Give that the data is not normally distributed, we use Wilcoxon test to make this analysis. We consider the following hypothesis:
\[ H0 : \mbox{There is no significant difference between the mean of the two variables} \] \[ H1 : \mbox{There is a significant difference between the mean of the two variables} \]
The p-value for the Wilcoxon test is \(0.0206\) i.e \(<0.05\), then we can say that we have statistically significant evidences to reject the null hypothesis, and thus we conclude that the means are different.
The following box plot shows that the employees from the public sector have in average more children than the one from the private sector. Also we can see a notably difference compare to the data salary, since here we have many outliers from both groups.
Plot 2 shows key data visualizations to understand the overall distribution of the number of children by employer. Plot 2 shows the box-plot by emplyoer type
The plot shows that there is a significant difference of satisfaction between the employers, we can see that in the public sector are “tres satisfait” compared to 23% from the private sector. However in the private sector, the majority of employees are “moyennement satisfait”.

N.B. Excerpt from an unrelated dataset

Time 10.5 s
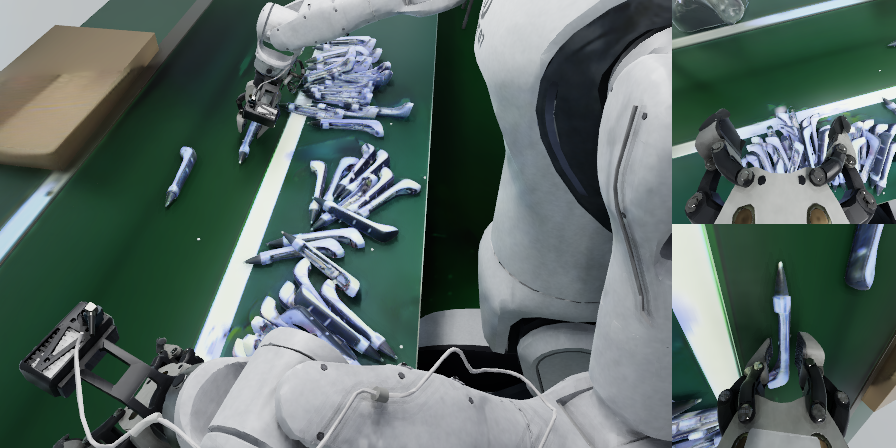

Chi-Square test is a statistical method which used to determine if two categorical variables have a significant correlation between them.
The purpose of this part is to see if the sector of employment influences employee satisfaction, for this we used the chi-square test of independence .
\[ H0: \mbox{ The two variables are independent} \] \[ H1 : \mbox{The two variables are dependent} \]
##
## Pearson's Chi-squared test
##
## data: Enquete$Employer and Enquete$Satisfaction
## X-squared = 12.161, df = 2, p-value = 0.002287
Here, we conclude that we reject H0 and the employer influences the satisfaction of employees .
Observation: Since we have more than two groups to compare (peu safisfait, moyenne satisfait, tres satisfait ) we cannot use Wilxon or T-Student tests . In this situation (table 2 x 3 ), the ANOVA test is more accurate.
Moreover, note that for 2 x 2 table, the standard chi-square test in chisq.test() is exactly equivalent to prop.test() but it works with data in matrix form.
According to this study, the average salary and budget in the private sector are higher than those in the public sector. Both are influenced by the employment sector.
The employees from the public sector have in average more children that the ones from private sector.
It is evident that job satisfaction differs between the public and private sectors. Even though employees from the public sector are paid less than those from the private sector, we can see that nearly 50 percent of this population is “tres satisfait” compared to 23%.
Unfortunately, we can not have an advanced analysis of satisfaction, since we have three groups of data “peu satisfait”, “moyennement satisfait” and “tres satisfait”, and the documentation suggests an ANOVA test.